Снаружи послышались шаги. Жак выглянул наружу и увидел какое-то существо, толстое, широкозадое, и хромое.
-- Это почтальон, -- сообщил дядюшка Антуан.
На голове у человека была огромная соломенная шляпа, охваченная черной лентой, на которой красной масляной краской написано было: "Почта". На боку у него болталась сумка.
Почтальон поклонился, поставил палку и сказал:
-- Это вы будете господин Жак Марль?
-- Да.
Он протянул письмо и застегнул сумку.
-- Словно бы ты не отказался выпить стаканчик? -- сказала Норина.
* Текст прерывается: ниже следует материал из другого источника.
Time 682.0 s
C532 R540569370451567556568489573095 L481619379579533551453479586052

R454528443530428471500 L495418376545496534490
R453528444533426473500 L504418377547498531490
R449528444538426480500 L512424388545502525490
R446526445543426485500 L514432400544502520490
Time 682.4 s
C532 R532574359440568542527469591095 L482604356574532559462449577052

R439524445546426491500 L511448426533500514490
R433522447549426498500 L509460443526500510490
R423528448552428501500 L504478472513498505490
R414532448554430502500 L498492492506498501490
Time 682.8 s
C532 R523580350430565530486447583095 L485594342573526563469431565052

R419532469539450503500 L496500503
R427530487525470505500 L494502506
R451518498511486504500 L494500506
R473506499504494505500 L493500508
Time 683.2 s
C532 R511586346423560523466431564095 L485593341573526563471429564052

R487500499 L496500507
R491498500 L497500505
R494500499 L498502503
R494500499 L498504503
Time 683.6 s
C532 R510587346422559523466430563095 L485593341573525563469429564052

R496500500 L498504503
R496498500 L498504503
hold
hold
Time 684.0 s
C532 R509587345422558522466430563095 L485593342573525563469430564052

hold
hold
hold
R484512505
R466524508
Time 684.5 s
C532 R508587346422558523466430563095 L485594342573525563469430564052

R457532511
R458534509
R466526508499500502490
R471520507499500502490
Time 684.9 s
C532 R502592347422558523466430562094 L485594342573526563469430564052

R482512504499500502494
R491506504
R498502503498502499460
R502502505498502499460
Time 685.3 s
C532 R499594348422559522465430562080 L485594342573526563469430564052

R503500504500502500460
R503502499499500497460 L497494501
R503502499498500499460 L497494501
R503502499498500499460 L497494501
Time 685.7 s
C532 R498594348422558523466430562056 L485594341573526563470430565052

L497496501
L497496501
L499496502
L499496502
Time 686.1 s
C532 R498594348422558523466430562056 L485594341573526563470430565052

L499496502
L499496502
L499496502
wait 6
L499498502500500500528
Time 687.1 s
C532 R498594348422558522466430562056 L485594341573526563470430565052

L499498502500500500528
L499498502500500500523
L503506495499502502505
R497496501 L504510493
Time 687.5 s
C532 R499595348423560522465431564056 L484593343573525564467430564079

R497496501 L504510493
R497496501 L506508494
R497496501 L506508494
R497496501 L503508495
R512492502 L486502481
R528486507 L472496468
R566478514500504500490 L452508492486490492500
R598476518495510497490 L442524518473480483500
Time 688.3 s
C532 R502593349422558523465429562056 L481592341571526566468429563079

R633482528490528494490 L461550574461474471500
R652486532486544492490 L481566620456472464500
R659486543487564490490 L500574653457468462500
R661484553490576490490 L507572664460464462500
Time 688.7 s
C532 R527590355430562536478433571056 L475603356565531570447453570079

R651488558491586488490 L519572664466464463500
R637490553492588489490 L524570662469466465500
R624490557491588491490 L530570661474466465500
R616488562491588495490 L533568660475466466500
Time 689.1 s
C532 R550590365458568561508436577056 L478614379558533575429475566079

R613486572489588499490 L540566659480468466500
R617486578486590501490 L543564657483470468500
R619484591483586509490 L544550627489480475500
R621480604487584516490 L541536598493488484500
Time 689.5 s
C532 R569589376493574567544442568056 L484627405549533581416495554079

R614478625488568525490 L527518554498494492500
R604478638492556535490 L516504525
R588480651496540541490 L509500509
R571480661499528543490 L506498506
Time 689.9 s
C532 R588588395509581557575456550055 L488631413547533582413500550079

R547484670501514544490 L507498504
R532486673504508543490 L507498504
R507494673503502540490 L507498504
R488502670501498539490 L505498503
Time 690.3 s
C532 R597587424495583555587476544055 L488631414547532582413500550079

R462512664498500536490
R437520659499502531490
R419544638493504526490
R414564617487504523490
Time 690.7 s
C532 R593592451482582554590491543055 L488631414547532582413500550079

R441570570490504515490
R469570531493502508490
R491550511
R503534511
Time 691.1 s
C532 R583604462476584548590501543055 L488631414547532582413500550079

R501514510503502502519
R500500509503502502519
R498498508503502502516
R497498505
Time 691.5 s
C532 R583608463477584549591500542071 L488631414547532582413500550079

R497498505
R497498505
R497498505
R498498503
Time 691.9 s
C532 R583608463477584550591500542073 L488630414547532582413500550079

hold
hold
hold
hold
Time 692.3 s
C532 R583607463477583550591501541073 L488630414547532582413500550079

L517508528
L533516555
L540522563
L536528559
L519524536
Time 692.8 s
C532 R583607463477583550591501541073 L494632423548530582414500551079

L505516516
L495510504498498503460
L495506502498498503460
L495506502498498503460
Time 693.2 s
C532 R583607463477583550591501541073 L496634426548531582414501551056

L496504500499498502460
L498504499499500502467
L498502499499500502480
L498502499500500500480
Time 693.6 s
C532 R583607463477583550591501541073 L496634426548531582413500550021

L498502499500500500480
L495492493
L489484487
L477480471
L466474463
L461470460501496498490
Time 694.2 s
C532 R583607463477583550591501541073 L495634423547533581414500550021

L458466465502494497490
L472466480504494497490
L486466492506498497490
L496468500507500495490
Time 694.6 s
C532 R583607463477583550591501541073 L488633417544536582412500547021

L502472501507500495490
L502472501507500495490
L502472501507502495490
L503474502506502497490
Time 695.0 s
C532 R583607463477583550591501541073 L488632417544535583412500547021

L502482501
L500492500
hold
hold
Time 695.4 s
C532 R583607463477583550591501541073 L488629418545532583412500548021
-- Да неужели, -- ответил почтальон.
-- А сколько ты уж хлопнул литров с тех пор, как вышел в обход? -- смеясь спросил дядя Антуан.
-- О! Да уж не больше семи.
-- Семи! -- воскликнула Луиза.
-- Он-то? Он и десять высуслит и будет не пьянее, чем сейчас.
У почтальона выражение лица было в одно и то же время смиренное и самодовольное.
-- Это потому, что я и ем при этом, -- скромно объяснил он.
-- Ты слышишь, Луиза, когда у вас что-нибудь останется, он сожрет -- оглянуться не успеете. Слушай, куда ты все это суешь, что за день слопаешь?
Почтальон пожал плечами, и так как ему принесли хлеб и сыр, он принялся за дело. Он вытащил нож, отрезал себе кусок, которого достаточно было бы на целую роту. Положил сверху немного голубого пахнущего мочою сыра и поглотил все это, запихивая в рот огромные куски.
С полным ртом, со щеками, поднимающимися и опускающимися, подобно приливу и отливу, он жаловался на длину своего маршрута. В данный момент обход, кстати, нетруден; все хозяева живут в своих замках; это, правда, удлиняет дорогу, -- как вот сейчас, например, не угодно ли переть до самого Лура, -- но зато имеешь дело с порядочными людьми, которые не забывают почтальона.
Вот, скажем, у мельника в Таши уж всегда бутылка вина и кусок хлеба, а зачастую и кусок вчерашнего жаркого. В замке Сижи еще чище: садовник угощает салатом и фруктами, а сама мадам уж не упустит, чтобы почтальон ушел не поевши и не промочив горло. Его, в сущности говоря, все любят, потому что знают, с кем имеют дело. Осенью, когда уезжают в Париж, никогда не забывают о его семье. У него ведь двое детей. А ремеслом почтальона не проживешь.
Утомленный болтовней почтальона, Жак думал, складывая письмо, о своих неприятностях, которые все множились. Один из друзей, взявшийся наблюдать за его делами в Париже, написал ему неприятное письмо.
Теперь точно известно, что получить не удастся ничего. Кредиторы объединились, чтоб продать с аукциона его мебель. Лионский кредит отказался учесть его векселя.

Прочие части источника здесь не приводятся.